Because this tendency has been unfortunately widespread, I am greatly delighted by the publication of Martin Woessner’s new book, Terrence Malick and the Examined Life. Woessner is, in my experience anyway, the first academic writing about Malick to take fully seriously the possibility that Malick’s films are themselves philosophical projects—unique philosophical projects whose value cannot be replicated by the conventional discourse of academic philosophy or theology and cannot fully be translated into any terms other than their own.

Peter Tonguette looks for his mother’s Lutheran catechism:

My mother was brought up in confessional Lutheranism, and despite losing the habit of churchgoing after marrying my wonderful but religiously indifferent father, she never forsook her private faith or the books that bespoke it: the Bible, the 1941 Lutheran Hymnal, the Lutheran Book of Prayer, and Dr. Martin Luther’s Small Catechism—the last of which was the book for which I was so eagerly, even desperately, searching not long ago.

In every house in which we lived, I had made note of the presence of these volumes. They were tokens of her religious heritage, one that I, not having been brought up in the church, mostly stood outside of.
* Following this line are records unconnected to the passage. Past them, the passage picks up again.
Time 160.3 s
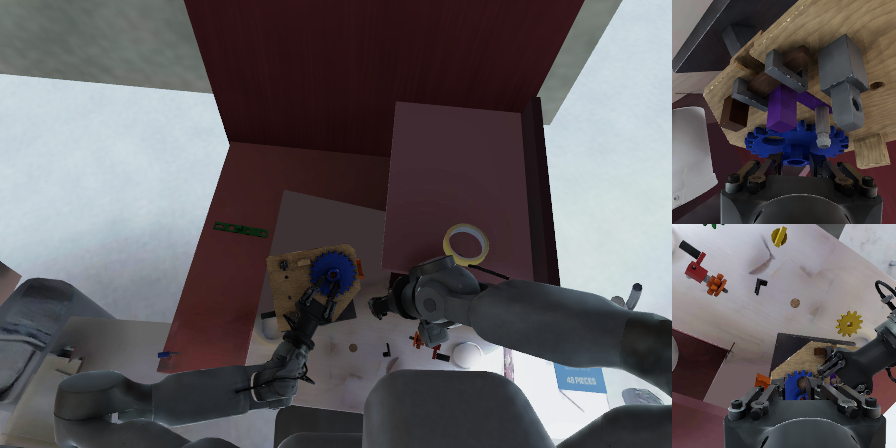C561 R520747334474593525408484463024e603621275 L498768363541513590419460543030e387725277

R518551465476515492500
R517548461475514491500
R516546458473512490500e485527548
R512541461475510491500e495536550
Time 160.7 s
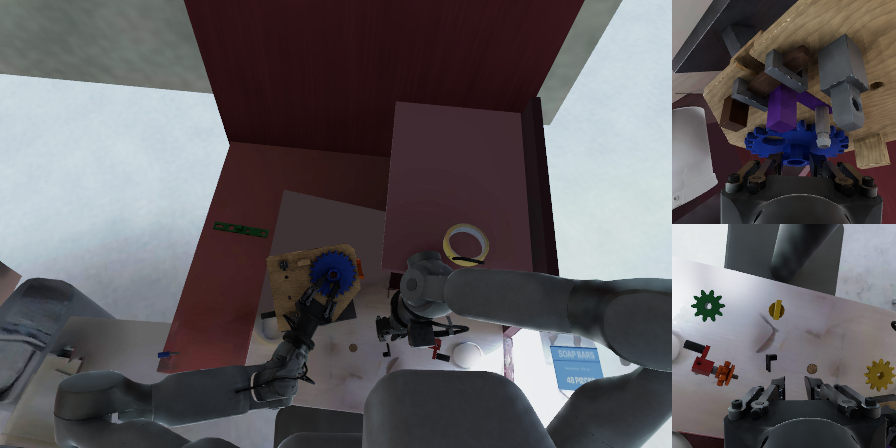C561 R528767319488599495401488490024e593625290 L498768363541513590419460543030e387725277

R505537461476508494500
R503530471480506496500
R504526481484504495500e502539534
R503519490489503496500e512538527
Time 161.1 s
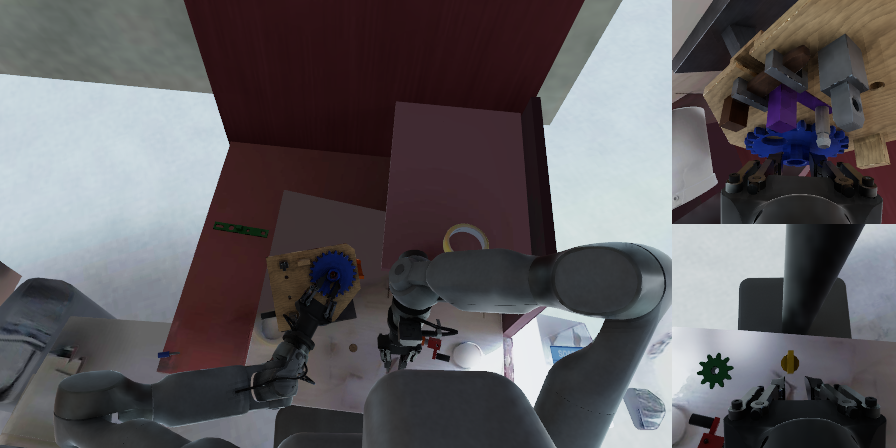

My mother unfailingly kept her hymnal near her piano, where it would be meaningfully and regularly put to use, but when my father was alive, she generally kept the Bible and catechism in a neat stack in their closet—not because she did not value them but because they were far too important to her to carelessly (or, worse, boastfully) display . . . In the nearly two years since my mother died in September 2023, though, I was unable to find her well-worn copy of Luther’s Small Catechism. The matter had become rather urgent since I had, not long after her death, joined the Lutheran Church myself.

Scientists recreate ancient Egypt’s famous blue pigment: “The earliest-known artificial pigment, so-called ‘Egyptian blue’ was created by heating malachite, quartz sand, and other materials at 1,500 to 2,000 degrees Fahrenheit in a process later adopted by the Romans, but was largely forgotten by the time of the Renaissance. Now, a team of researchers has concocted not one but a dozen recipes for the prized dye.”

Rebecca Morelle and Alison Francis write about reconstructing Roman frescos: “Archaeologists have pieced together thousands of fragments of 2,000-year-old wall plaster to reveal remarkable frescoes that decorated a luxurious Roman villa. The shattered plaster was discovered in 2021 at a site in central London that's being redeveloped, but it's taken until now to reconstruct this colossal jigsaw puzzle. The frescoes are from at least 20 walls of the building, with beautifully painted details of musical instruments, birds, flowers and fruit.”